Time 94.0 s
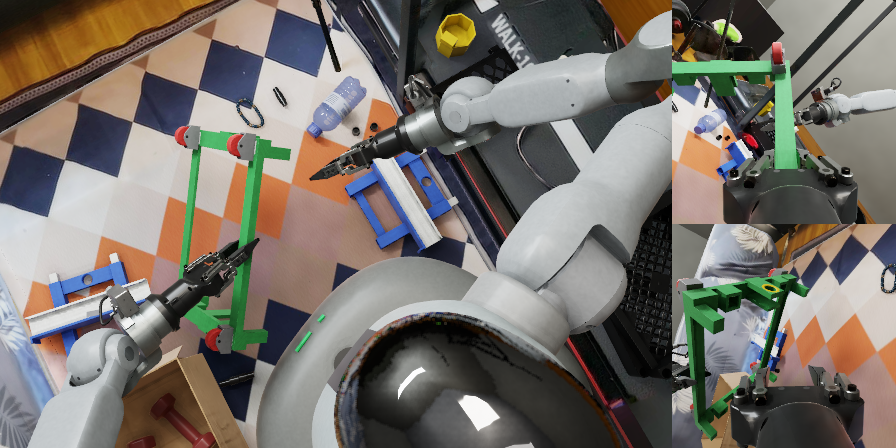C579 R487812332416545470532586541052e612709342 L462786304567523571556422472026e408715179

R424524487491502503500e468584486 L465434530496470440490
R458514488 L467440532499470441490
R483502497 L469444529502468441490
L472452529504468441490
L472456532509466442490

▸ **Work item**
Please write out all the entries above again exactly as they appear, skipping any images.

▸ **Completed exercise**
Time 94.0 s
C579 R487812332416545470532586541052e612709342 L462786304567523571556422472026e408715179

R424524487491502503500e468584486 L465434530496470440490
R458514488 L467440532499470441490
R483502497 L469444529502468441490
L472452529504468441490
L472456532509466442490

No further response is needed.